Balance Filters
From kernel 3.3 onwards, btrfs balance can limit its action to a subset of the full filesystem, and can be used to change the replication configuration (e.g. moving data from single to RAID-1). This functionality is accessed through the -d, -m or -s options to btrfs balance start, which filter on data, metadata and system blocks respectively.
A filter has the following stucture:
- type=params[,type=...]
The available types are:
- profiles
- Balances only block groups with the given replication profiles.
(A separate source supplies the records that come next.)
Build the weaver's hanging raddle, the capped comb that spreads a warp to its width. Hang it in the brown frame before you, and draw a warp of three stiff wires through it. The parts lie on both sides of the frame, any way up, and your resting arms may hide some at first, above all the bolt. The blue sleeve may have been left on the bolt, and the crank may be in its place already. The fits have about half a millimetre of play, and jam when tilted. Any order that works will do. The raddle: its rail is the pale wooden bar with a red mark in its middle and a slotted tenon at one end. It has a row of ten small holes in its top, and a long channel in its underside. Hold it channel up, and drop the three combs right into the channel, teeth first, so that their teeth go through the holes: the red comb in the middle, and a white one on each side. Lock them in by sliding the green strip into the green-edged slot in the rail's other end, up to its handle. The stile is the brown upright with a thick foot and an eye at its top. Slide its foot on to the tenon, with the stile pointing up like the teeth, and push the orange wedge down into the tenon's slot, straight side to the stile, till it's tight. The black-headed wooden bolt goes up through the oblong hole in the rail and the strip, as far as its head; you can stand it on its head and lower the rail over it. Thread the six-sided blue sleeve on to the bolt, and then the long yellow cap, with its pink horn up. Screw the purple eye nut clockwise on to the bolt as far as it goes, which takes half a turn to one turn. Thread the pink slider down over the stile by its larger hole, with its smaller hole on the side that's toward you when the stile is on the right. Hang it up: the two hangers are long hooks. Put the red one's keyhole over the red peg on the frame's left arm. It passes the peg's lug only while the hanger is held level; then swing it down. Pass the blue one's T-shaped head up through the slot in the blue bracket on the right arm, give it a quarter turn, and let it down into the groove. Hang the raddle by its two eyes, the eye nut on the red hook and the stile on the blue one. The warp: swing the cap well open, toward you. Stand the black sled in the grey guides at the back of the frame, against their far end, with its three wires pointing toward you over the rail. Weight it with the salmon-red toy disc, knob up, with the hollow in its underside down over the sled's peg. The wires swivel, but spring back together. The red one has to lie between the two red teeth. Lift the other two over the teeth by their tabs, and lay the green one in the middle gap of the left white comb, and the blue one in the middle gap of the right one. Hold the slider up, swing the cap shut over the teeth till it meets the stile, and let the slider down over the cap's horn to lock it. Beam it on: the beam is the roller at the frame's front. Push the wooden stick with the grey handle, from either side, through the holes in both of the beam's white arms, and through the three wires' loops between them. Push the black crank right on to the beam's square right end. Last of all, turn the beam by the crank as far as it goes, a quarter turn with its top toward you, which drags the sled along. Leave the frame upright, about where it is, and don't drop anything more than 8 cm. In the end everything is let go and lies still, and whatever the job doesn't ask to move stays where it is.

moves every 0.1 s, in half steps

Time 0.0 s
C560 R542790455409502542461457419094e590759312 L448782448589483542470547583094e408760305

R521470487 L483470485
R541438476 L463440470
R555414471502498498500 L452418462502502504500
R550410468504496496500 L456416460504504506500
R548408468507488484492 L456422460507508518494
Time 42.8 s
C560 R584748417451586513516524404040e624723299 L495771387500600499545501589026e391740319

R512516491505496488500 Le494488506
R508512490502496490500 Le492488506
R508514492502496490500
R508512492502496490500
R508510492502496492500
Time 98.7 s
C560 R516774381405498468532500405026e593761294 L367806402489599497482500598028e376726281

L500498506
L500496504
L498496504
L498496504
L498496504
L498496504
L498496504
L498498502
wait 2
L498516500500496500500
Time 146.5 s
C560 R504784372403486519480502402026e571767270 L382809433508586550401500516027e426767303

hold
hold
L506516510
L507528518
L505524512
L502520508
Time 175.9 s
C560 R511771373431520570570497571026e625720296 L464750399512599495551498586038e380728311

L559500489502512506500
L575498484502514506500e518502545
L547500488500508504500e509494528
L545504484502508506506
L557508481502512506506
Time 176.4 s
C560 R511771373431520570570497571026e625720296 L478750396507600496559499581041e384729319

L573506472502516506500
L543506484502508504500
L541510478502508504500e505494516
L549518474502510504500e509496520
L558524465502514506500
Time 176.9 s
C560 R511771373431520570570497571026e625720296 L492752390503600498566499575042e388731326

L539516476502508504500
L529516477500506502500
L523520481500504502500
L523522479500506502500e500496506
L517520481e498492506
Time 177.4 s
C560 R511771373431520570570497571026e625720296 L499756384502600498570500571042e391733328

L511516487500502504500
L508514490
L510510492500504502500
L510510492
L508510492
Parameters are a list of profile names separated by |.
- usage
- Balances only block groups with usage under the given percentage.
- devid
- Balances only block groups which have at least one chunk on the given device (by btrfs device ID -- use btrfs fi show to list device IDs)
- drange
- Balances only block groups which overlap with the given byte range on any device. (Use in conjunction with "devid" to filter on a specific device). The parameter is a range specified as start..end
- vrange
- Balances only block groups which overlap with the given byte range in the filesystem's internal virtual address space. This is the address space that most reports from btrfs in the kernel log use. The parameter is a range specified as start..end
- convert
- Convert each selected block group to the given profile name.
- soft
- Takes no parameters. Only has meaning when converting between profiles.
- When doing convert from one profile to another and soft mode is on, restriper won't touch chunks that already have the target profile. This is useful if e.g. half of the FS was converted earlier.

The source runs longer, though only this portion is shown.